Les deux sont-ils compatibles ?
(JLB) : Les deux sont absolument compatibles, le développement de l’énergie s’entend de l’énergie centralisée comme de
l’énergie décentralisée.
Un pays comme le Canada
ou une province comme le
Québec ont-ils une place
dans votre projet ?
Que souhaiteriez-vous d’eux
dans un monde idéal ?
(JLB) : L’ensemble de la communauté internationale est concerné et plus particulièrement les pays qui émettent le plus de GES.

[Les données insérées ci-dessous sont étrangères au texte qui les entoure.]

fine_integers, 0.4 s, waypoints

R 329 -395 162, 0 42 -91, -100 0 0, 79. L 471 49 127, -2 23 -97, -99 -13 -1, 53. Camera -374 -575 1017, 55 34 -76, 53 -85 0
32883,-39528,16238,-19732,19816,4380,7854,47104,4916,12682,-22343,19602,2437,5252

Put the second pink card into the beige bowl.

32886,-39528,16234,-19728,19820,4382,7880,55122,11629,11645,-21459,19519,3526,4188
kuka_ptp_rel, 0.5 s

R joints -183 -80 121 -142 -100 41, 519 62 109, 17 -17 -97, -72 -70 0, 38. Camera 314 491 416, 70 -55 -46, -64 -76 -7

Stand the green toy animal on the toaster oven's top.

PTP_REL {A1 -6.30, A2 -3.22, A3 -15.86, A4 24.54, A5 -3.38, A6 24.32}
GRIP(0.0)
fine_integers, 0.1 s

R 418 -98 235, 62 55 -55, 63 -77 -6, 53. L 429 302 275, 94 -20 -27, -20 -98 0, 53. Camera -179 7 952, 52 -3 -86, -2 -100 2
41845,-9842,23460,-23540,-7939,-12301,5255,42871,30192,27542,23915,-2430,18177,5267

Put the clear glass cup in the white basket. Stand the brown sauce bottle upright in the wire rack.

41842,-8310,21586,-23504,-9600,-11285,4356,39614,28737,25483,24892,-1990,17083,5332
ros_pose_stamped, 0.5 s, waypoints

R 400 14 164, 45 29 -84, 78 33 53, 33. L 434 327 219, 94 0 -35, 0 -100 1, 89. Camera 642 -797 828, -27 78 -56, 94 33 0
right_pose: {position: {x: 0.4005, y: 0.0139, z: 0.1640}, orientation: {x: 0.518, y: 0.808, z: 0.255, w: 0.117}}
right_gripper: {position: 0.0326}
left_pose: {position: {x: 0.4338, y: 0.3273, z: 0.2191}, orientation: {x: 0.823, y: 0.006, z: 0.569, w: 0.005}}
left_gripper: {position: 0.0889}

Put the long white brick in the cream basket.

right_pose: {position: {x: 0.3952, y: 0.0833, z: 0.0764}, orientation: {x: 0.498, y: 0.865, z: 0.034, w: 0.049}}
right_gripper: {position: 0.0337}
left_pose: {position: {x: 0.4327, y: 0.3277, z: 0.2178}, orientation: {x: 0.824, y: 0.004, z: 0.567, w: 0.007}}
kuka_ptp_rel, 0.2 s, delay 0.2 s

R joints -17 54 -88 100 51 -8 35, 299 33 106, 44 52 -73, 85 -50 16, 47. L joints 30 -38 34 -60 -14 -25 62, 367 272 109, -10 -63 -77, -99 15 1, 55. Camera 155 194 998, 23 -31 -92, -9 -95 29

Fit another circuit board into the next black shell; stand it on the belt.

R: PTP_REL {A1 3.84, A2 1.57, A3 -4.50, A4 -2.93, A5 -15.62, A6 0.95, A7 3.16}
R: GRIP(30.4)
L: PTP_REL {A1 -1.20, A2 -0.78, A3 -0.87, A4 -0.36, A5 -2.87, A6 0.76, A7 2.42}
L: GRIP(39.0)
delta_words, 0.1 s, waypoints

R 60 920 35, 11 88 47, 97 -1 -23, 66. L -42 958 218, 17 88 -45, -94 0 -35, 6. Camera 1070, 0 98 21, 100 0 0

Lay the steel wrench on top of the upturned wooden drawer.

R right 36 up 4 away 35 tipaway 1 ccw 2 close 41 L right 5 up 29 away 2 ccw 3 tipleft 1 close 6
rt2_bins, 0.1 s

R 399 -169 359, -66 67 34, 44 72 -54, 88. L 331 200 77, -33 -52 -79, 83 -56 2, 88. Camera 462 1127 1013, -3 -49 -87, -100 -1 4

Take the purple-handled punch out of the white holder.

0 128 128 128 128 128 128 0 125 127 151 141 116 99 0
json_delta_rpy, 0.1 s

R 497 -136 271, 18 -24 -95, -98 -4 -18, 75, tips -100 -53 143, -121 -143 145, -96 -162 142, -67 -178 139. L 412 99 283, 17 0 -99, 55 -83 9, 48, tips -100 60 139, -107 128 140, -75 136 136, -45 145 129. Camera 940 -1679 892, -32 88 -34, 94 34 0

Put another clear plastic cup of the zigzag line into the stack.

L’implication du Canada sur les questions
climatiques et environnementales ainsi que
dans les négociations internationales est incontestable et indispensable. Son expertise,
en matière d’énergies renouvelables, mondialement reconnue. Les efforts doivent être
poursuivis et pourraient notamment prendre
la forme d’une contribution à la subvention
de 5 milliards de dollars par an dont sera dotée la future Agence. Concernant le Québec,
les mécanismes de coopération régionale
permettront de soutenir les projets portés
dans le cadre de ce plan massif d’électrification du continent africain.